After a medicine is placed on the UK market continued monitoring of the medicine is important to ensure its safe use. Registries are organised systems that continuously collect relevant data, evaluate meaningful outcomes and comprehensively cover a defined population, in order to improve the quality of patient care. Medicines registries can drive improvements to patient safety by generating evidence on the use, safety, and effectiveness of medicines.

There is greater need for information to be captured on the use of certain medicines where there are known, or potential for, concerns to patient safety, to enable earlier identification of risks and to ensure patients and prescribers have the information they need to make better informed decisions. The evidence built from a medicines registry can be used to support local clinical practice, monitor compliance with measures intended to reduce risk to patients, enable the exploration of trends in prescribing and changes in practice, and help with our understanding of patient experiences.

UK-wide obligations to capture information, potentially through a registry, can already be placed on companies or other legal entities that have the authorisation to market a medicine in the UK (also known as Marketing Authorisation Holders) by the UK’s medicines regulator (the Medicines and Healthcare products Regulatory Agency, MHRA). However, there remains a need for the development of comprehensive publicly held registries that can benefit all patients, healthcare professionals, and regulators.

To improve the existing monitoring of the use, benefits, and risks of medicines and to improve patient safety, the Bill provides powers through which one or more medicines information systems can be established and operated by NHS Digital which will capture, process, and store data to allow for the creation of centrally held UK-wide medicine registries.

What the Bill will do

The Bill will introduce a new power to make regulations setting out how medicines information systems will be established and operated. We will be able to ensure NHS Digital can collect or collate a range of information about the use of medicines and their effects in the UK and hold this data in one or more information systems. NHS Digital will then be able to share the information with the MHRA. The MHRA will use the information held in an information system to establish and maintain comprehensive UK-wide medicines registries. This will ensure that the UK makes step change improvements in how medicines are monitored after they are introduced on the UK market.

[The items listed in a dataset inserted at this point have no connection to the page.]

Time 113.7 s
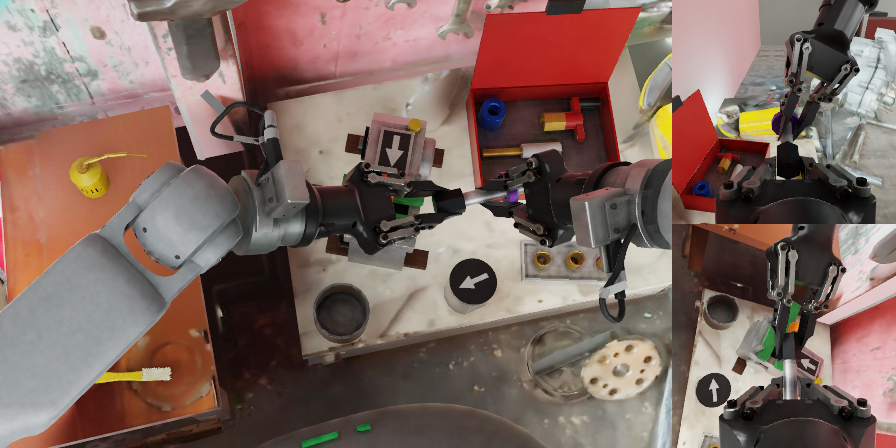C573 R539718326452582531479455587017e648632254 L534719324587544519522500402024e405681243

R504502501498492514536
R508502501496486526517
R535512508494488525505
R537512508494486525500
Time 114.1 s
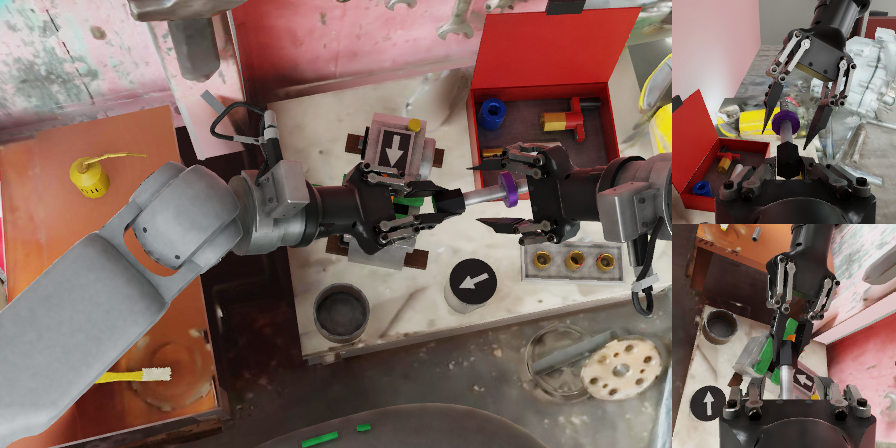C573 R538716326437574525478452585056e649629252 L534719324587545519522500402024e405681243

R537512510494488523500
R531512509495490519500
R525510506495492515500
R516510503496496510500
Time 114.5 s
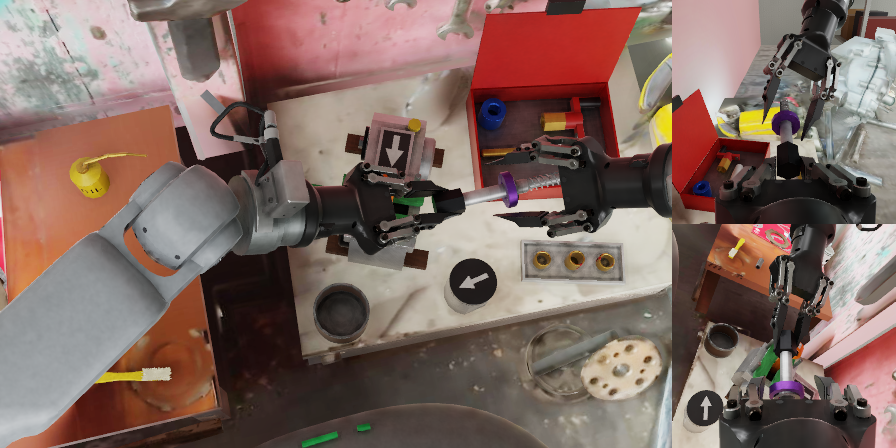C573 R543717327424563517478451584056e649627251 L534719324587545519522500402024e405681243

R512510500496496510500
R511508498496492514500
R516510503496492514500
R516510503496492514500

The Bill ensures we have the powers to promptly amend what information is collected by NHS Digital, as public health needs change or develop, and the need for new or different information emerges. This provides us with the ability to respond more quickly to emerging risks to patient safety as and when they develop.

For example, where a safety issue has led to the introduction of measures to minimise risk to patients, registries would facilitate the early identification and investigation of cases where those measures are not being followed, so that additional action can be taken by regulators in conjunction with health service providers at a national, local, or individual patient level.

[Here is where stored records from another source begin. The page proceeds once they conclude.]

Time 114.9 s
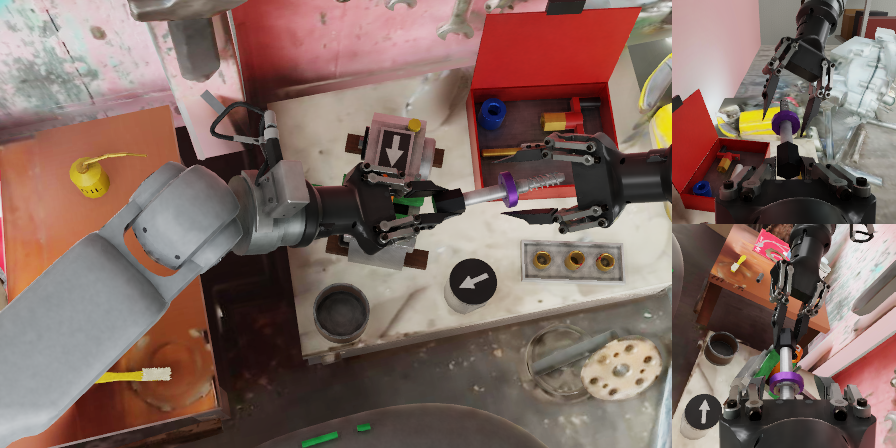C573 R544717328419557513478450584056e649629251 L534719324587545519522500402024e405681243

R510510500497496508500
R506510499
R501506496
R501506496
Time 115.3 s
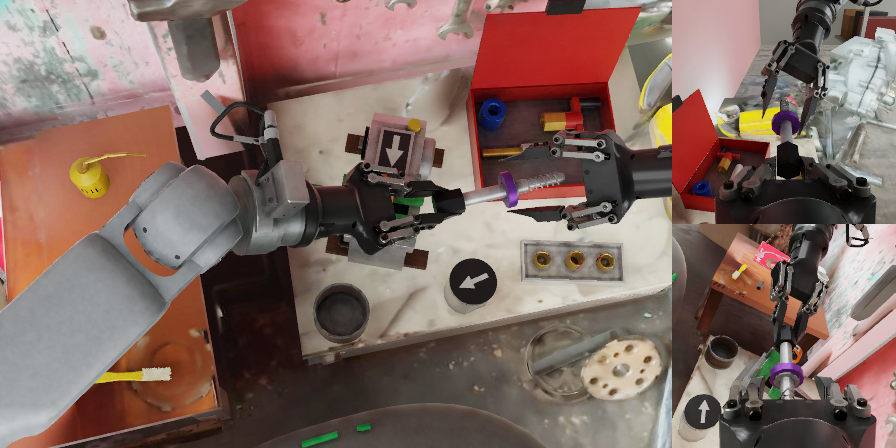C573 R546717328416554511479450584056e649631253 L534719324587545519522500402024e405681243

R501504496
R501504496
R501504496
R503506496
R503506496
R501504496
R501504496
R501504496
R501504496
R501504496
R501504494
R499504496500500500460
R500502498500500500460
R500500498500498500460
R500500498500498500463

Data security will be of utmost importance in the establishment of any medicines information system. The provisions in the Bill will safeguard personal information of patients by ensuring that the operation of a medicines information system is consistent with data protection legislation and that there is an appropriate deterrent is in place against, and appropriate consequence for, any unauthorised onward disclosure of information from the information system.

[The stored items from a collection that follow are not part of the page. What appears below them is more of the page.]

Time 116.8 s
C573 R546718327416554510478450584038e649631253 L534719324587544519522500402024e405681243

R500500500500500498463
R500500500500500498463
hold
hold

There are similar provisions in section 19 of the Medicines and Medical Devices Act 2021 for medical devices information systems.

How these provisions help promote patient safety

These provisions are part of the government’s wider plans to improve quality and safety through the Bill. They will ensure that we have a more systematic, proactive approach to monitoring certain medicines where a risk, or potential risk, of serious harm has been identified and will ensure patients and prescribers have the information they need. They will also support regulatory activity by informing decisions about necessary regulatory action to be taken to ensure the safety of medicines on the market.

Further information

Working together to improve health and social care for all

The need for the establishment of registries was recommended in The Independent Medicines and Medical Devices Safety Review published on 8 July 2020.